Distributed Reshape#

The distributed reshape module nvmath.distributed.reshape in nvmath-python leverages the NVIDIA cuFFTMp library and provides APIs that can be directly called from the host to efficiently redistribute local operands on multiple processes on multi-node multi-GPU systems at scale.

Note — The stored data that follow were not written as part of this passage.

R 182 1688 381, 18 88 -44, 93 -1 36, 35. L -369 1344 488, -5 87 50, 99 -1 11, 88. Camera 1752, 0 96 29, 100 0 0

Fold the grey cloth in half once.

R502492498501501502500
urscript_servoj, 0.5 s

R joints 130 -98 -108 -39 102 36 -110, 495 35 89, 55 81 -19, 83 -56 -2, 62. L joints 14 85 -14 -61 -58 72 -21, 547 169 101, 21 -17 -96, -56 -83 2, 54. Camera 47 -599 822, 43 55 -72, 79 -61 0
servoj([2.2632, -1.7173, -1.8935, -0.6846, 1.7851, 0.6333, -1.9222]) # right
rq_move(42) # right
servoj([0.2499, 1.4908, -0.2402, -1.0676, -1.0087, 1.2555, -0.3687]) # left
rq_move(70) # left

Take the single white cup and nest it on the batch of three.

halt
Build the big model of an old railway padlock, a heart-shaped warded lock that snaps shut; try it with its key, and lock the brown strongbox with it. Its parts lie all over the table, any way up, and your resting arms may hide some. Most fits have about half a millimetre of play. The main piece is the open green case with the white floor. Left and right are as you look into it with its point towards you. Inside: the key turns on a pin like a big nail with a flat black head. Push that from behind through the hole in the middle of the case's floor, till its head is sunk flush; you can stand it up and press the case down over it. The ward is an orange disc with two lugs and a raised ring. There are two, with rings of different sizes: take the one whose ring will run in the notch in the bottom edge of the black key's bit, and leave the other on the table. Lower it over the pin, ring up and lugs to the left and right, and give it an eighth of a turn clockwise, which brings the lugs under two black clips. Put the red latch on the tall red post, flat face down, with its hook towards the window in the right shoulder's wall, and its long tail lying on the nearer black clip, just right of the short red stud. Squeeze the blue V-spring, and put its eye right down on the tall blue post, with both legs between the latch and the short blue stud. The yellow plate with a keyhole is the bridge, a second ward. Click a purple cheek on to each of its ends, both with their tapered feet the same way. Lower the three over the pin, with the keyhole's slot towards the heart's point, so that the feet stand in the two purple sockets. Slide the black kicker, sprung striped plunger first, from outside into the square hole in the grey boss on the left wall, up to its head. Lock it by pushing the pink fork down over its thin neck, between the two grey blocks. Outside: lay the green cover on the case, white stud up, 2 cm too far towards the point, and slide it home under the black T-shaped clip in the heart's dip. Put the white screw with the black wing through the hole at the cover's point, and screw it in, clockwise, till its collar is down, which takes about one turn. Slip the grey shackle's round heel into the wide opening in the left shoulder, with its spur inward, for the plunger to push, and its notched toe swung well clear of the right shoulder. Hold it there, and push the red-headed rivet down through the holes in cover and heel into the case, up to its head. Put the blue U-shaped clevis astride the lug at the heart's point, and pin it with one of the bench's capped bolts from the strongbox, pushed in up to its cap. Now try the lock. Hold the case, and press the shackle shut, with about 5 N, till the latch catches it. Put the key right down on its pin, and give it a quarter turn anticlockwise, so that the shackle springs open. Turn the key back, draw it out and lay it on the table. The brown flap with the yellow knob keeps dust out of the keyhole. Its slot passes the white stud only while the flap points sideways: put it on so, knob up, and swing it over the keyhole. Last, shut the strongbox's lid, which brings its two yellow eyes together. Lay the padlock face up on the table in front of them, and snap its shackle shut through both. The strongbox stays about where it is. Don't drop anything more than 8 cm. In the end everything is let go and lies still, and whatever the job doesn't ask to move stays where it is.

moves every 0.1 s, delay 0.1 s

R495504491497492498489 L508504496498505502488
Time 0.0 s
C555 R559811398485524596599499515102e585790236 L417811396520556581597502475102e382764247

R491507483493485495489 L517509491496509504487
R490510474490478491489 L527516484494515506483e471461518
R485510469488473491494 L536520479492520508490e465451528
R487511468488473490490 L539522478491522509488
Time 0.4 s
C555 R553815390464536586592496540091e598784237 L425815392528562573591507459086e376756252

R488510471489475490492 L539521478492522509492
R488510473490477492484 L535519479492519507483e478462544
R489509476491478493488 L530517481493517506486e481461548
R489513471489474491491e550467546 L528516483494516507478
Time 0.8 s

Both stateless function-form APIs and stateful class-form APIs are provided:

function-form reshape using nvmath.distributed.reshape.reshape().
stateful reshape using nvmath.distributed.reshape.Reshape.

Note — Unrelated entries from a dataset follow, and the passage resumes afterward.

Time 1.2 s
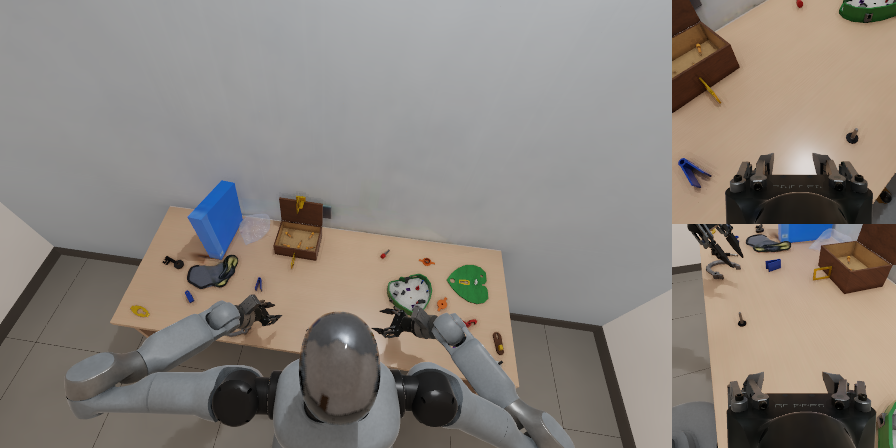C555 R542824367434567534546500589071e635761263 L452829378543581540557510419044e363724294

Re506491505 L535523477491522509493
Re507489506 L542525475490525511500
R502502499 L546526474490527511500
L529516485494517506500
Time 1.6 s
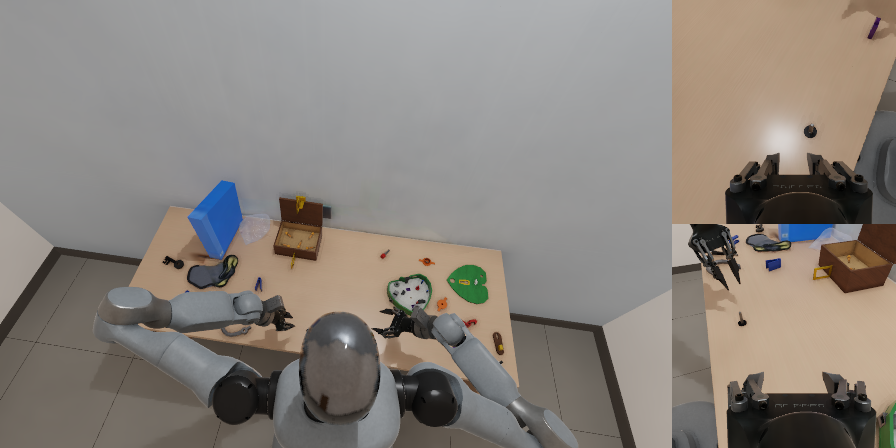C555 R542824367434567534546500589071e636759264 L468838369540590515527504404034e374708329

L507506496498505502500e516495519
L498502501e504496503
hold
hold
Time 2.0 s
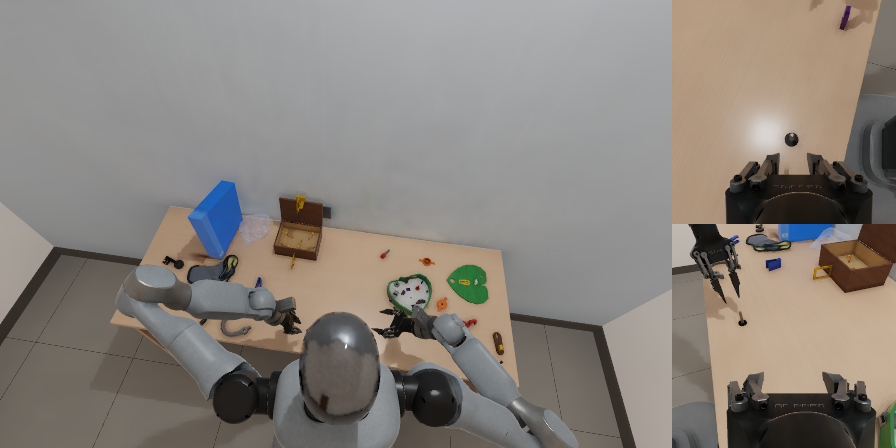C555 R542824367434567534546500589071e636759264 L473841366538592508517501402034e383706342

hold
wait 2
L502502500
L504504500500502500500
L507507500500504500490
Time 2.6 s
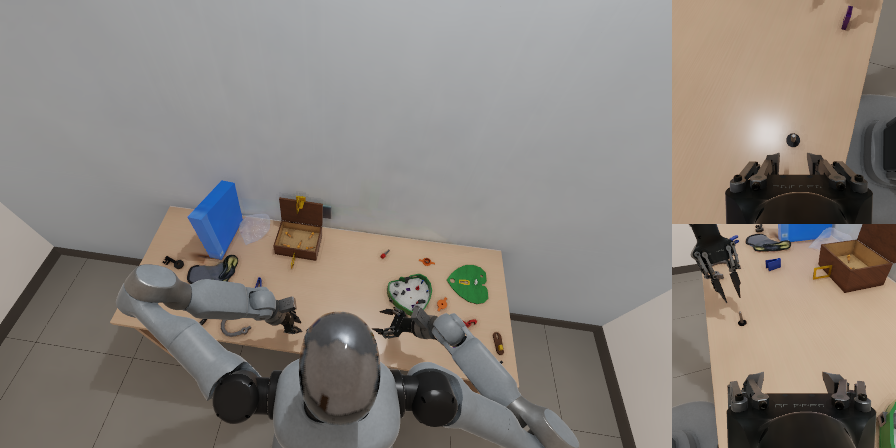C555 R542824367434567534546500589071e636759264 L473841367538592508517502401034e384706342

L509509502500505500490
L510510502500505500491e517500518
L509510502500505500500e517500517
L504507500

Reshape is a general-purpose API to change how data is distributed or partitioned across processes, by shuffling data among the processes. Distributed reshape supports arbitrary data distributions in the form of 1D/2D/3D boxes (see Box distribution).

Example#

To perform a distributed reshape, each process specifies its own input and output box, which determines the distribution of the input and output, respectively.

As an example, consider a matrix that is distributed column-wise on two processes (each process owns a contiguous chunk of columns). To redistribute the matrix row-wise, we can use distributed reshape:

Note

To use the distributed Reshape APIs you need to initialize the distributed runtime with the NVSHMEM communication backend.

from nvmath.distributed.distribution import Box

# The global dimensions of the matrix are 4x4. The matrix is distributed
# column-wise, so each process has 4 rows and 2 columns.

# Get process rank from mpi4py communicator.
rank = communicator.Get_rank()

# Initialize the matrix on each process, as a NumPy ndarray (on the CPU).
A = np.zeros((4, 2)) if rank == 0 else np.ones((4, 2))

# Reshape from column-wise to row-wise.
if rank == 0:
    input_box = Box((0, 0), (4, 2))
    output_box = Box((0, 0), (2, 4))
else:
    input_box = Box((0, 2), (4, 4))
    output_box = Box((2, 0), (4, 4))

# Distributed reshape returns a new operand with its own buffer.
B = nvmath.distributed.reshape.reshape(A, input_box, output_box)

# The result is a NumPy ndarray, distributed row-wise:
# [0] B:
# [[0. 0. 1. 1.]
#  [0. 0. 1. 1.]]
#
# [1] B:
# [[0. 0. 1. 1.]
#  [0. 0. 1. 1.]]
print(f"[{rank}] B:\n{B}")

API Reference (`nvmath.distributed.reshape`)#

`reshape`(operand, input_box, output_box[, ...])	Perform a distributed reshape on the provided operand to change its distribution across processes.
`Reshape`(operand, /, input_box, output_box, *)	Create a stateful object that encapsulates the specified distributed Reshape and required resources.
`ReshapeOptions`([logger, blocking])	A data class for providing options to the `Reshape` object and the wrapper function `reshape()`.